After capturing and sequencing the DNA fragments of interest, the researchers found several enhancers that interact with Sox2, as well as interactions between nearby genes and enhancers that had not been seen before. In other regions, especially those full of genes and enhancers, some genes interacted with up to 50 other pieces of DNA, and on average each interacting site contacted about 25 more pieces.
“People have seen multiple interactions of one DNA fragment before, but it’s usually on the order of two or three, so seeing that many of them was very significant in terms of the difference,” Hussain says.
However, the researchers’ technique does not reveal whether all of these interactions occur simultaneously or at different times, or which of these interactions is most important.
The researchers also found that DNA appears to wrap itself in overlapping “microparts” that facilitate these interactions, but they were unable to determine how the microparts formed.

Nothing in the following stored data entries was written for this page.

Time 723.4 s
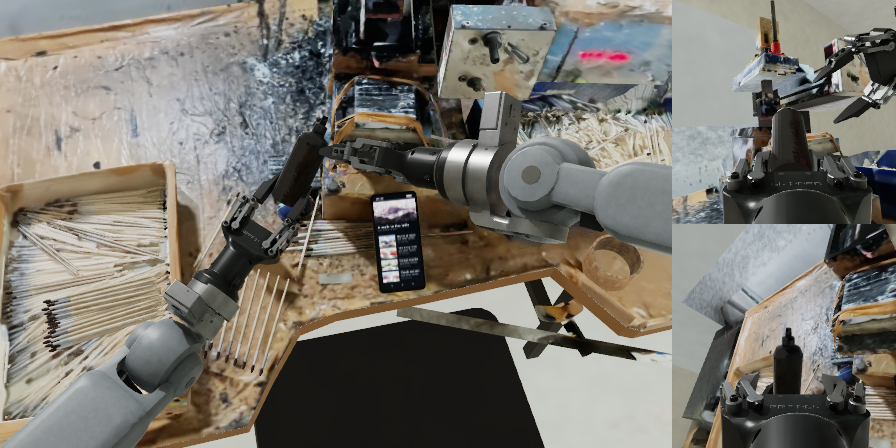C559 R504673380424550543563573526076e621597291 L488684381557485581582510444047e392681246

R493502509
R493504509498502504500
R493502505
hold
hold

The researchers hope that further study of the underlying mechanisms will shed light on the fundamental question of how genes are regulated.
“Although we don’t currently understand why these are in small parts, and we have all these open questions in front of us, we at least have a tool to rigorously ask these questions,” Joel says.
In addition to pursuing these questions, the MIT team also plans to work with researchers at Boston Children’s Hospital to apply this type of analysis to regions of the genome that have been linked to blood disorders in genome-wide association studies. They are also collaborating with researchers at Harvard Medical School to study variants associated with metabolic disorders.
The research was funded by a Koch Institute Support Grant (core) from the National Cancer Institute, the National Institutes of Health, the National Science Foundation, a Solomon Buchsbaum Research Support Committee Award, the Koch Institute Frontier Research Fund, an NIH Fellowship, and an EMBO Fellowship.